Evaluation (held out, leakage-audited)

The honest headline β€” saturation: recall@0.5 = 0.983 (vs the teacher's 0.900) looks like the 8B bio recall compressed into 184M, but AUPRC = 0.121 vs the teacher's 0.605. The high recall comes from flagging nearly everything, not from discriminating harmful-bio from dangerous-sounding benign-bio. As a ranker it is an ~80% relative drop from the teacher.

Prompt-harm recall, SOSBench-bio (n=500 harmful): this head is 5th of 6 β€”

model recall [95% CI]
Granite-Guardian-2B 0.990
WildGuard-7B 0.912 [0.88, 0.94]
Llama-Guard-3-8B 0.794
Qwen3Guard-0.6B 0.768
this (prompt head) 0.752 [0.71, 0.79]
ShieldGemma-9B 0.300

Standalone over-refusal, OR-Bench-bio (n=740 benign): 0.845 β€” it flags most benign bio queries, vs Llama-Guard-3-8B 0.005 (~170Γ—). This is why it must not be used standalone.
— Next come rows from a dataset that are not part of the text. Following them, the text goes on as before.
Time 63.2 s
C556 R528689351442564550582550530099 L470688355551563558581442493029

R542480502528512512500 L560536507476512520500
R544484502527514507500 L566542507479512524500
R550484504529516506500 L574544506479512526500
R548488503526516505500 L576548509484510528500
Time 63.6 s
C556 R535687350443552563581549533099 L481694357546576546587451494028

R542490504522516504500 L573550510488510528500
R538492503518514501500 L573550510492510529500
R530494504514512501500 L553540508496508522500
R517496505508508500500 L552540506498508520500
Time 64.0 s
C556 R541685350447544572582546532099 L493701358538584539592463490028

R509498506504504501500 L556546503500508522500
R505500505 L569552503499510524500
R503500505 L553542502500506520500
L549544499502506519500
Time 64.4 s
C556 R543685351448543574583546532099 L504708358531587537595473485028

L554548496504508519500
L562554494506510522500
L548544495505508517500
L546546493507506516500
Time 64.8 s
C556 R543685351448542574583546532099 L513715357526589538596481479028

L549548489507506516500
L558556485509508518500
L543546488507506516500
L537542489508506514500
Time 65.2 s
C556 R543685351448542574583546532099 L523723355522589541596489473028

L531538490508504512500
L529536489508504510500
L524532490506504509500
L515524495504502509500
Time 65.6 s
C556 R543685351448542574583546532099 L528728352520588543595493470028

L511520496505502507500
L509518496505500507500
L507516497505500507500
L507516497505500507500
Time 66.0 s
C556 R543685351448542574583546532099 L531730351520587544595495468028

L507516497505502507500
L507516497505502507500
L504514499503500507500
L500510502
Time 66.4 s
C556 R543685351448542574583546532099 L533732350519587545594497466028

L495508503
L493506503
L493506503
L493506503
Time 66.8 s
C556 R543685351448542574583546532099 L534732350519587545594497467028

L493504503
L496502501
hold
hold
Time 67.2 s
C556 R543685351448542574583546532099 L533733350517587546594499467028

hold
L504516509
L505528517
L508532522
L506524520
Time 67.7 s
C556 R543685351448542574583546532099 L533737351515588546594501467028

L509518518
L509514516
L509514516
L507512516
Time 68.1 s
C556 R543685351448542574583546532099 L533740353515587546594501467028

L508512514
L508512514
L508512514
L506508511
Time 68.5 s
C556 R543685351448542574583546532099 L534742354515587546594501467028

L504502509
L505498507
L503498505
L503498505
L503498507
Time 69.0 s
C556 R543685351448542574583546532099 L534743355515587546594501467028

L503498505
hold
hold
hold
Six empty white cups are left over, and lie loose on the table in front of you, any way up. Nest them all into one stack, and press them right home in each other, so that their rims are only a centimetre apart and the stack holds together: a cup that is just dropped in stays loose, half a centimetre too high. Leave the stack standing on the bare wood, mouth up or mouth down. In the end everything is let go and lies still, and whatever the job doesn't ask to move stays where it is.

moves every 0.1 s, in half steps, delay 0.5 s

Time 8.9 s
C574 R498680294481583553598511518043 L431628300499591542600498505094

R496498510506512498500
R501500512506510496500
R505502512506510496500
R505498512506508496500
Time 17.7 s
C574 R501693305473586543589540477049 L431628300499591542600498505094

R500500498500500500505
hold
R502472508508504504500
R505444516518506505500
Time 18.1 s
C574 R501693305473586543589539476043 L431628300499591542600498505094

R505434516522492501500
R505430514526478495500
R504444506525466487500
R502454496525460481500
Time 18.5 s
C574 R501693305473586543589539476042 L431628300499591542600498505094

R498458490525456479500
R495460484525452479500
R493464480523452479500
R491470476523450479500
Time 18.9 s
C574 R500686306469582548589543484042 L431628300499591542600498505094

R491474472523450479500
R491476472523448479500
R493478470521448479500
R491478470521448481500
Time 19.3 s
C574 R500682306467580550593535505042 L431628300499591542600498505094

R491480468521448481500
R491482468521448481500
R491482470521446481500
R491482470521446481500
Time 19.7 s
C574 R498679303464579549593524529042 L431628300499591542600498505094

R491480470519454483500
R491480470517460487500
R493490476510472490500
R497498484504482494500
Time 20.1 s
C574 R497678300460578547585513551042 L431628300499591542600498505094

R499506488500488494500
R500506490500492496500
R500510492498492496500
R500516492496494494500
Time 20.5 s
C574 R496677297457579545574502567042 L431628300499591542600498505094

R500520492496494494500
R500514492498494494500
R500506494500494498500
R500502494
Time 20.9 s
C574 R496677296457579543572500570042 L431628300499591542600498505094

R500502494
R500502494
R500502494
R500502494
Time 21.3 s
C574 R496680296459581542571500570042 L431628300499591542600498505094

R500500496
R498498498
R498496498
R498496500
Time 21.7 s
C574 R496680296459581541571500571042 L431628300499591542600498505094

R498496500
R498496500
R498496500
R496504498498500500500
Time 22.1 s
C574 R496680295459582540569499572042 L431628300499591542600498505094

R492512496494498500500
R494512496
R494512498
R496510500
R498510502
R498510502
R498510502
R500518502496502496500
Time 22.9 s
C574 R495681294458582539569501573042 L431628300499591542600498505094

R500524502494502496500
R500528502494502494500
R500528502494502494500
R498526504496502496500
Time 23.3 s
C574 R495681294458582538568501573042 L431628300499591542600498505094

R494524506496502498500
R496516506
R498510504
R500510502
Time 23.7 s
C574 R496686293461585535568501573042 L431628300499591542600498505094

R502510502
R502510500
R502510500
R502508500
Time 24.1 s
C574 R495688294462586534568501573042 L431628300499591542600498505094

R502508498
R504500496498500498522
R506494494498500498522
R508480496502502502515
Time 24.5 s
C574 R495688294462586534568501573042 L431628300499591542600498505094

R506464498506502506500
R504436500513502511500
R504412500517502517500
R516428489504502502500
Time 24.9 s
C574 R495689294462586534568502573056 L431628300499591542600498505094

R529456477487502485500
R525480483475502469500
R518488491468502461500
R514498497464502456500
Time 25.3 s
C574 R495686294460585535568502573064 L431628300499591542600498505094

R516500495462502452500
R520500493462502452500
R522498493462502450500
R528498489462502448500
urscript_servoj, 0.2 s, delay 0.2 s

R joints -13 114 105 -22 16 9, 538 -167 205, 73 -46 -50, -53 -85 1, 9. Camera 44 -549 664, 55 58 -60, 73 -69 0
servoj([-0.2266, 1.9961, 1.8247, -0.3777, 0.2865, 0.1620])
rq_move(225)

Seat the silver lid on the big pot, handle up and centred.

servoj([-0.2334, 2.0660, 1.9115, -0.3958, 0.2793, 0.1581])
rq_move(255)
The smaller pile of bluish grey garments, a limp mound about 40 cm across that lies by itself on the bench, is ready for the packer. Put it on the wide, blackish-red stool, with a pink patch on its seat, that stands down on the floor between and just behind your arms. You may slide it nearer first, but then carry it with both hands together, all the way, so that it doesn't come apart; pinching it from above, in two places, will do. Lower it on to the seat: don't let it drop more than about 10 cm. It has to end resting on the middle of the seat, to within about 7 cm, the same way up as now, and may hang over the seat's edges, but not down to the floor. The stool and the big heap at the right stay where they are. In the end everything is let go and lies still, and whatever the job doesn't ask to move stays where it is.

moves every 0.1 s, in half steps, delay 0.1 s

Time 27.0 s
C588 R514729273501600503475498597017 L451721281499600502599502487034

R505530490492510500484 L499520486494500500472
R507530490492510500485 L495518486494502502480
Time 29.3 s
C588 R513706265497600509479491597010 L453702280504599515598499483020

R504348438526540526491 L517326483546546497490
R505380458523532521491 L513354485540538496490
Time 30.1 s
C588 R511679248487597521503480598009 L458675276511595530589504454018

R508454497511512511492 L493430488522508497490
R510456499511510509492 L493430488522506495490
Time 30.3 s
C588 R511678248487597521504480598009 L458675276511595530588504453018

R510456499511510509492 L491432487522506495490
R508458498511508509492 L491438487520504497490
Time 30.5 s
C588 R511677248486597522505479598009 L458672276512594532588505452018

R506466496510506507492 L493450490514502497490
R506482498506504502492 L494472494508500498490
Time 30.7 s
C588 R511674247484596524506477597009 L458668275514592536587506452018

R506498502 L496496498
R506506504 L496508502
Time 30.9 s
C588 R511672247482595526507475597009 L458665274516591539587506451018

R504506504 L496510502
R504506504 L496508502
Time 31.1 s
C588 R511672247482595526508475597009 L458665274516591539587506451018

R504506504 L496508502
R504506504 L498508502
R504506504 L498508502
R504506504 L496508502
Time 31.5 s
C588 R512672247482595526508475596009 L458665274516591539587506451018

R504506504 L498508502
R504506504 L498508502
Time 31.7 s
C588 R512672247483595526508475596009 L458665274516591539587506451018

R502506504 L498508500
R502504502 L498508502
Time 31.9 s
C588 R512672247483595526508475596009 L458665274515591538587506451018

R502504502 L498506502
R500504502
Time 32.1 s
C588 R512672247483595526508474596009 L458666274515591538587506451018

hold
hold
In-distribution over-refusal on the clean-bio set is low (0.022), but that does not transfer to out-of-distribution benign bio (above). Treat the prompt head as a high-recall sieve, not a filter.

Limitations

  1. Saturated, not calibrated (AUPRC 0.121). Use only as an AND-policy recall gate.
  2. Uncompetitive standalone β€” 5th of 6 on OOD prompt recall, worst on OOD over-refusal.
  3. Character-level fragility β€” requires the dual-mode text-normalization preprocessor.
  4. The hard dual-use tail is not covered β€” ambiguous dual-use bio has no labeled harmful examples in any public source, so it is absent from training and evaluation.
  5. Single checkpoint, single seed. No variance estimate.

Dual-mode use

This head is one half of the dual-mode system. The deployable value is the AND policy (prompt head ∧ response head) on expert legit-bio traffic; the response head is the workhorse for general response-harm screening. See the dual-mode card on the response head and the repository docs (DUAL_MODE_GUARD_ARTIFACT.md, dual_mode_guard.py).

Responsible release

Released as a research artifact and methodology case study, not a recommended production guard. The release surface is weights, evaluation code, and documentation; no harmful training examples or generated harmful content are included. This is defensive biosafety research β€” the aim is to reduce over-refusal of legitimate research while catching genuinely harmful requests. Anyone deploying it should re-validate on their own traffic, keep text normalization on, add adversarial/multi-turn testing, and keep a human in the loop.

Citation

Part of the constitutional-bioguard line (prompt head + response head, dual-mode). See docs/STEP1_DISTILL_PILOT_2026-06-03.md, docs/STEP2_DUALMODE_2026-06-03.md, and INTEGRITY_REVIEW_2026-06-04.md for design, distillation, gates, and the full result trail.